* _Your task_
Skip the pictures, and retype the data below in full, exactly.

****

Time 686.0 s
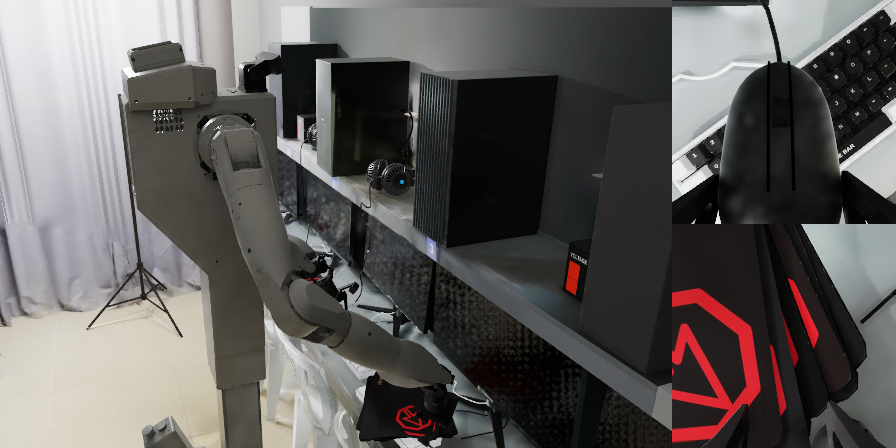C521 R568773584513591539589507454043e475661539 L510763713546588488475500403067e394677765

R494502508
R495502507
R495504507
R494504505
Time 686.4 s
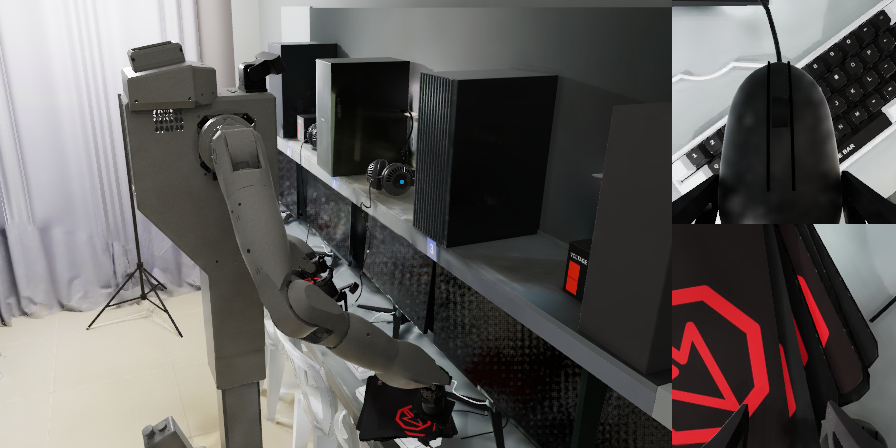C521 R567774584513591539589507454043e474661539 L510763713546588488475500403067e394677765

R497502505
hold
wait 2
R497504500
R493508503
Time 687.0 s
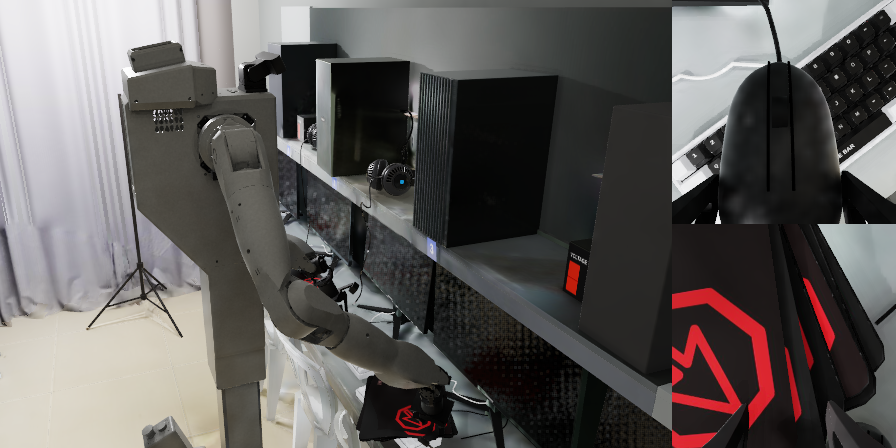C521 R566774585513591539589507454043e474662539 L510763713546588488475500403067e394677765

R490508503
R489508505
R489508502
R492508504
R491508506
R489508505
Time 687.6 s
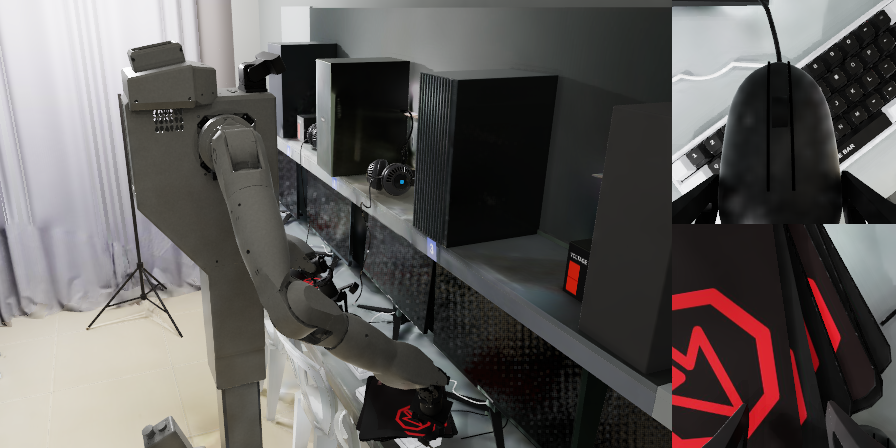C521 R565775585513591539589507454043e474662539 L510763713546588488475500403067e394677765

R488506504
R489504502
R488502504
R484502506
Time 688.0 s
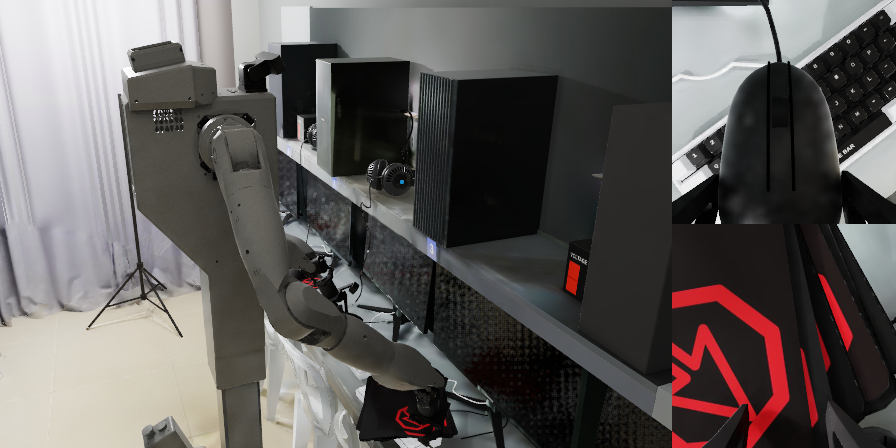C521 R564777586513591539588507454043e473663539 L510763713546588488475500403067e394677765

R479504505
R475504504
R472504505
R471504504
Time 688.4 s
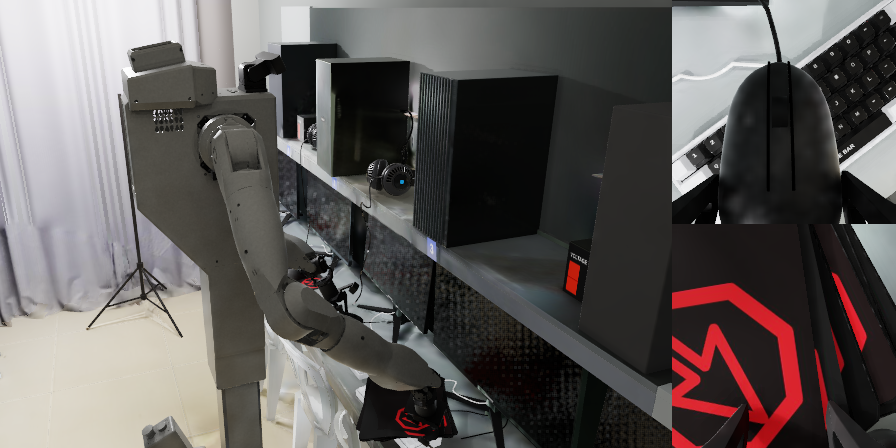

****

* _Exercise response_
Time 686.0 s
C521 R568773584513591539589507454043e475661539 L510763713546588488475500403067e394677765

R494502508
R495502507
R495504507
R494504505
Time 686.4 s
C521 R567774584513591539589507454043e474661539 L510763713546588488475500403067e394677765

R497502505
hold
wait 2
R497504500
R493508503
Time 687.0 s
C521 R566774585513591539589507454043e474662539 L510763713546588488475500403067e394677765

R490508503
R489508505
R489508502
R492508504
R491508506
R489508505
Time 687.6 s
C521 R565775585513591539589507454043e474662539 L510763713546588488475500403067e394677765

R488506504
R489504502
R488502504
R484502506
Time 688.0 s
C521 R564777586513591539588507454043e473663539 L510763713546588488475500403067e394677765

R479504505
R475504504
R472504505
R471504504
Time 688.4 s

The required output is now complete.